Bantu Mzwakali

Personal information
- Full name: Bantubonke Mzwakali
- Date of birth: 9 November 1993 (age 32)
- Place of birth: Cape Town, South Africa
- Height: 1.73 m (5 ft 8 in)
- Position: Midfielder

Team information
- Current team: Sioni
- Number: 11

Youth career
- Ajax Cape Town

Senior career*
- Years: Team / Apps / (Gls)
- 2013–2018: Ajax Cape Town / 99 / (4)
- 2018: Chippa United / 4 / (0)
- 2018–2019: Bidvest Wits / 3 / (0)
- 2019–2020: Cape Umoya United / 6 / (0)
- 2020–2021: IK Brage / 25 / (0)
- 2021: Swallows FC / 5 / (0)
- 2022: Rustavi / 23 / (9)
- 2023: Shukura / 18 / (3)
- 2023–2024: Dila Gori / 9 / (1)
- 2024–2025: Al-Shaeib
- 2025: Gareji / 5 / (0)
- 2026–: Sioni / 12 / (0)

= Bantu Mzwakali =

South African soccer player

Bantu Mzwakali (born 9 November 1993) is a South African football midfielder who plays for Georgian 2nd division side Sioni.

==Career==

Mzwakali started his career with Ajax Cape Town.

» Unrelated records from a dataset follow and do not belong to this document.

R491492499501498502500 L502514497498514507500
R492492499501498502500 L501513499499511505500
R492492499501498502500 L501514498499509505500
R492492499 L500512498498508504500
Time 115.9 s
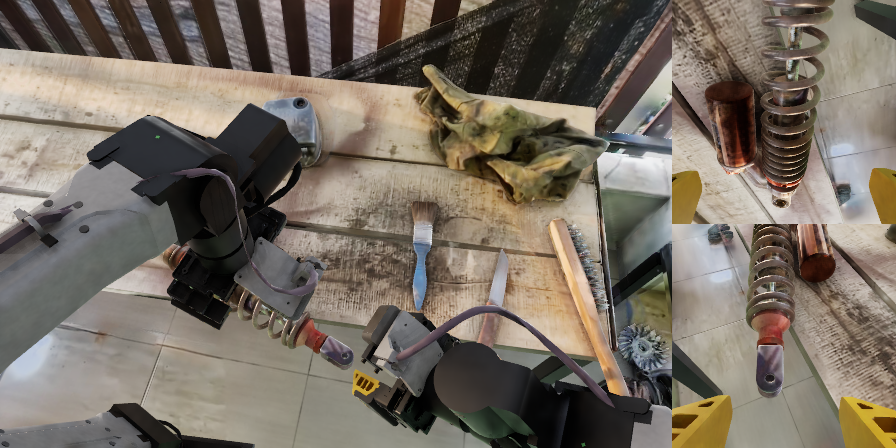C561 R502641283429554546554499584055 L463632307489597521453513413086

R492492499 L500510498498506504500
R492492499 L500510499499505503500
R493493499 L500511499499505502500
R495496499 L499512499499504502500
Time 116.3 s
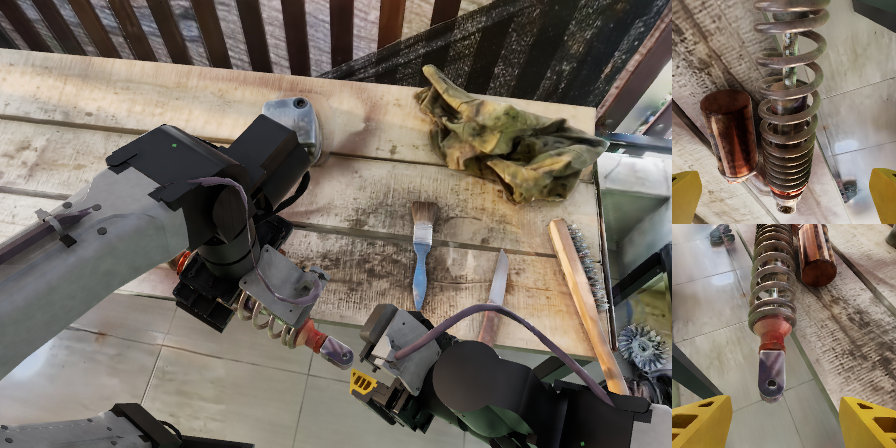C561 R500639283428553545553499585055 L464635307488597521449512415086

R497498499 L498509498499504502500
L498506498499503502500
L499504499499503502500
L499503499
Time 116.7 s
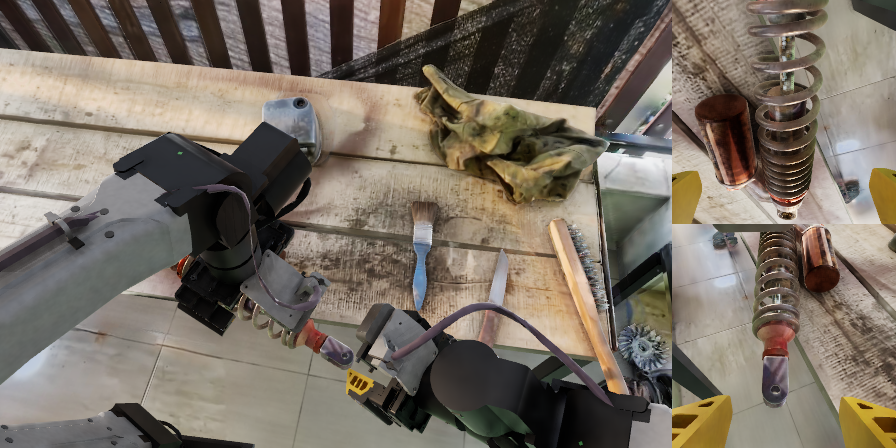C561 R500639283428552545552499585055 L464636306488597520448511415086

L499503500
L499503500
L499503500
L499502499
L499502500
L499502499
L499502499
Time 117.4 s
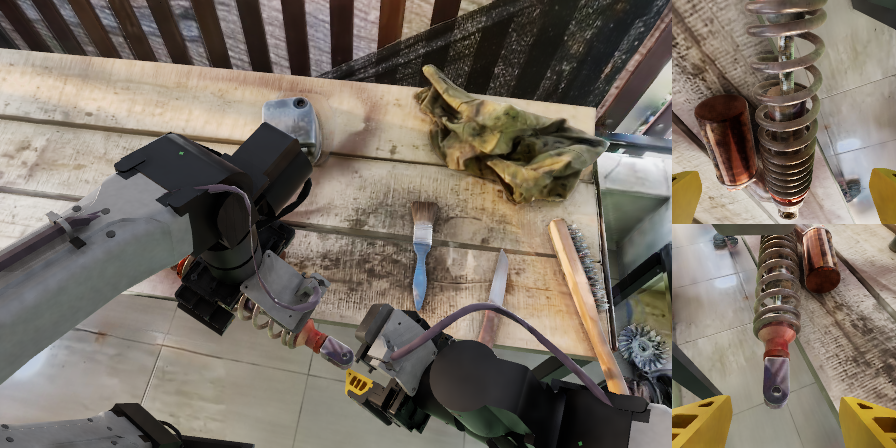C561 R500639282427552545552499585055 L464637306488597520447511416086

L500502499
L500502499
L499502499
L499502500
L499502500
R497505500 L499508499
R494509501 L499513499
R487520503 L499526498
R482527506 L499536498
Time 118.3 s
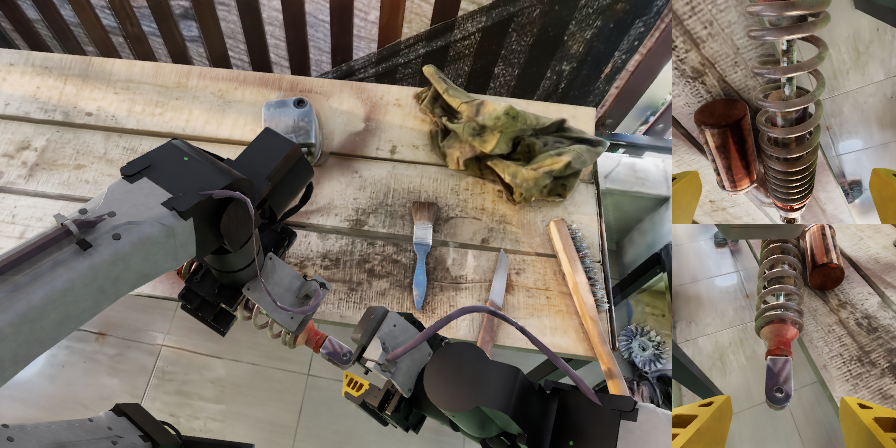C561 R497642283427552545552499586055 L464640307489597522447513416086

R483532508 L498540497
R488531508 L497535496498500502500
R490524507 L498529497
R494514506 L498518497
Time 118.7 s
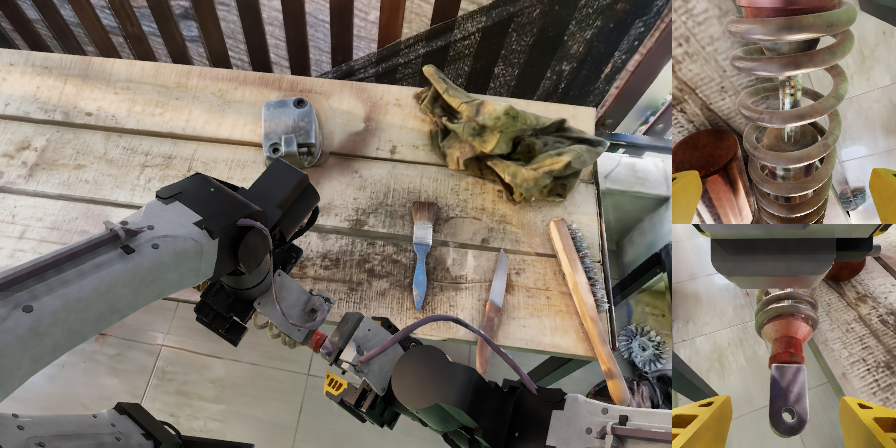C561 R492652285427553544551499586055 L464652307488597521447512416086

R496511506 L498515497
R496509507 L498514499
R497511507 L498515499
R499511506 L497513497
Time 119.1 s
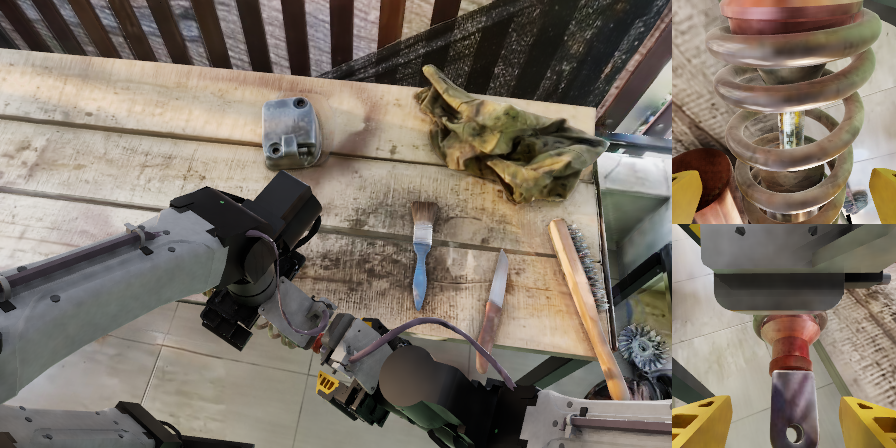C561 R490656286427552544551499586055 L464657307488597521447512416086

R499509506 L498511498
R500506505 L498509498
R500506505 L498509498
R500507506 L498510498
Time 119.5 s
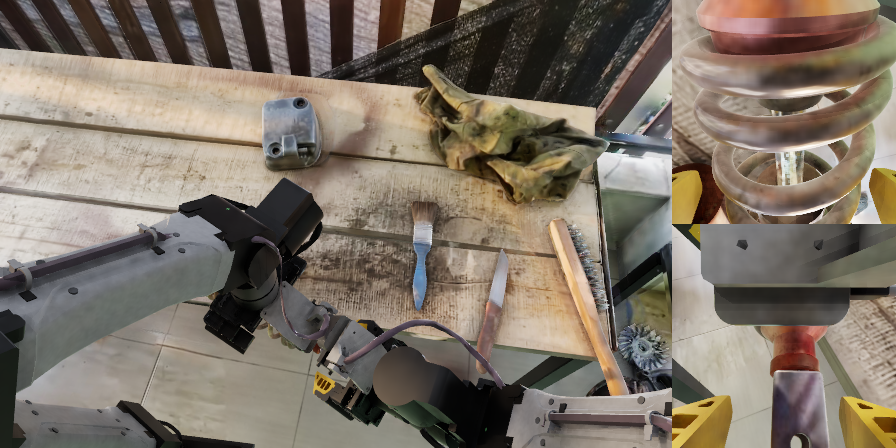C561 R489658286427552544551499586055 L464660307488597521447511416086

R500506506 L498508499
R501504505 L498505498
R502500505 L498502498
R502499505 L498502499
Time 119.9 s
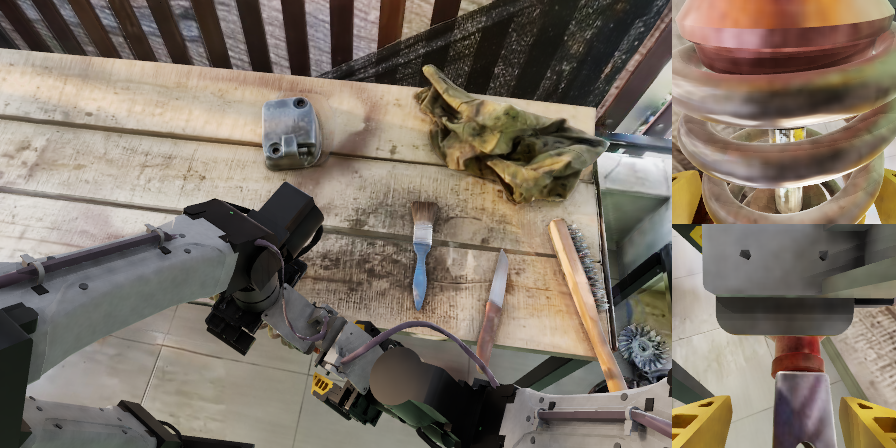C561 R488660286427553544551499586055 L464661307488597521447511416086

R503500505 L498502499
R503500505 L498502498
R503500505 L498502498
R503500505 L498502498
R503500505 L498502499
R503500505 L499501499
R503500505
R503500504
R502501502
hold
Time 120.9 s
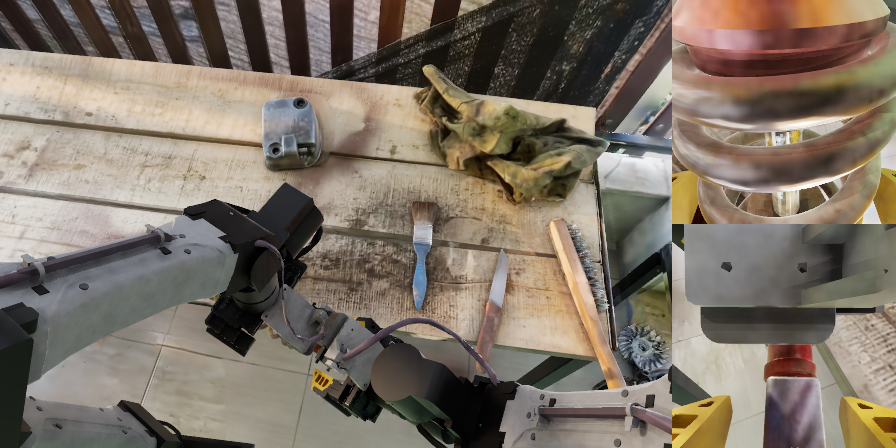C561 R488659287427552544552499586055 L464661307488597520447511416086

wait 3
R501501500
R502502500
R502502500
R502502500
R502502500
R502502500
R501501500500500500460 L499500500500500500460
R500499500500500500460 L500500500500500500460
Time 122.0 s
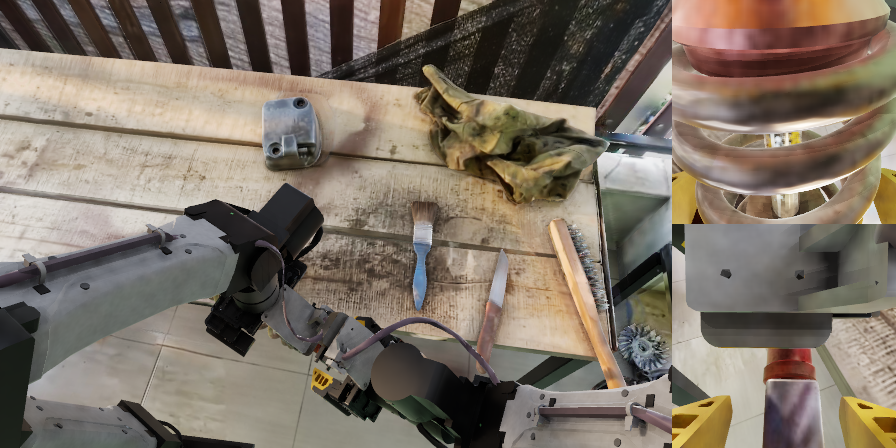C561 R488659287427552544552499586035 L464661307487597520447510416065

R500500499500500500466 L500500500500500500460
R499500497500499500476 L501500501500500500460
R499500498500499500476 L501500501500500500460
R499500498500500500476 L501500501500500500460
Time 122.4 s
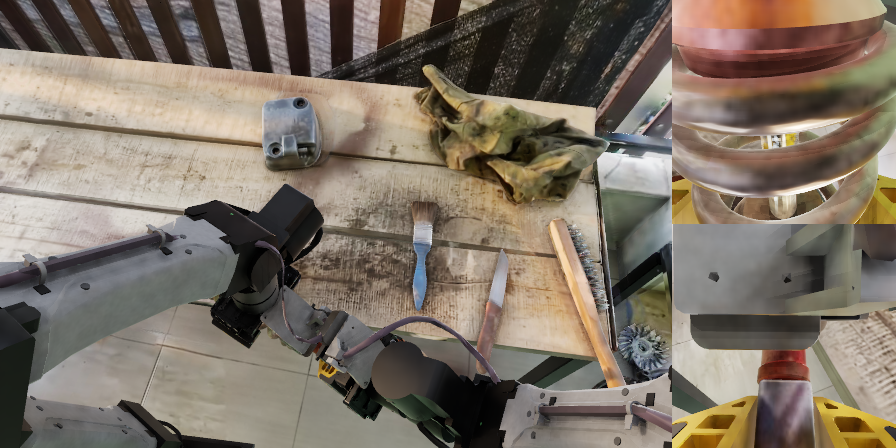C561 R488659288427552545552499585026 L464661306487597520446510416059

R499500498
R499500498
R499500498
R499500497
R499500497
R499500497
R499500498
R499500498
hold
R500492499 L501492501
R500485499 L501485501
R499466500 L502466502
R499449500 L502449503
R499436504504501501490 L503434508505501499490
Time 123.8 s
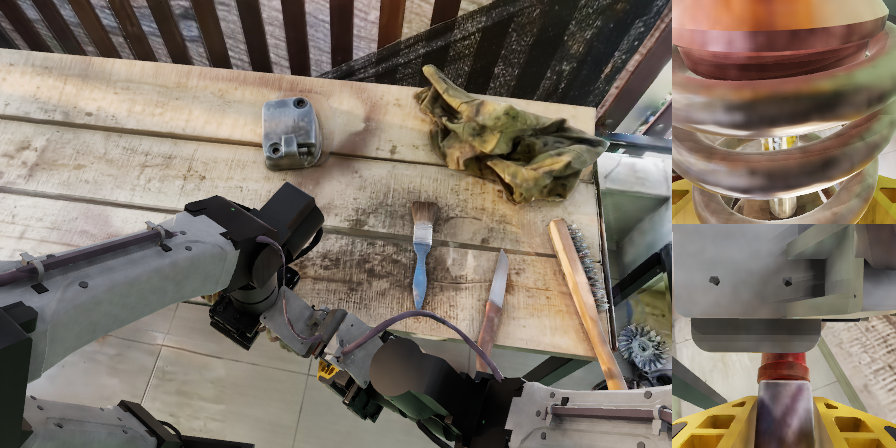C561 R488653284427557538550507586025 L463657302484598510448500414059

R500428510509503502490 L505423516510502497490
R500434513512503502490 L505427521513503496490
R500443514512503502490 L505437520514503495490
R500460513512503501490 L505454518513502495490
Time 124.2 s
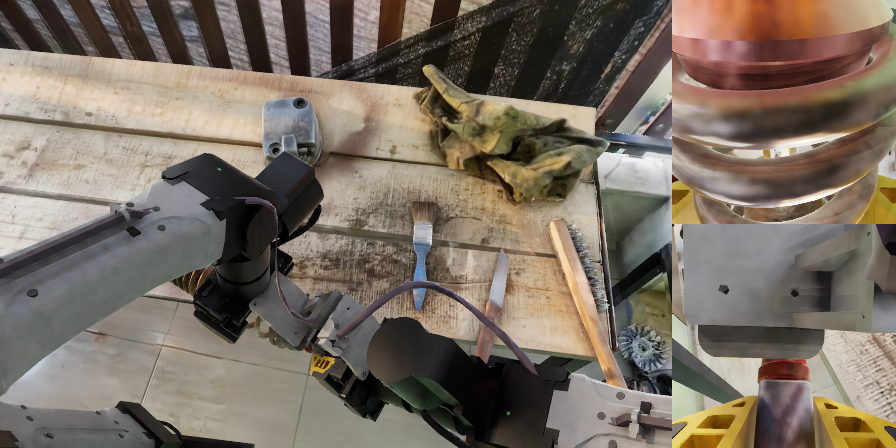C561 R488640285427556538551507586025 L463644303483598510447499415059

He hails from Gugulethu on the Cape Flats.

===IK Brage===
On 23 January 2020, Mzwakali joined Swedish Superettan club IK Brage on a one-year deal.

===Al-Shaeib===
On 12 January 2024, Mzwakali joined Al-Shaeib.

===Georgian Clubs===
Mzwakali has played for five top-league and 2nd division teams in Georgia. In September 2025, he returned from Saudi Arabia to join Erovnuli Liga club Gareji, although shortly moved to Sioni.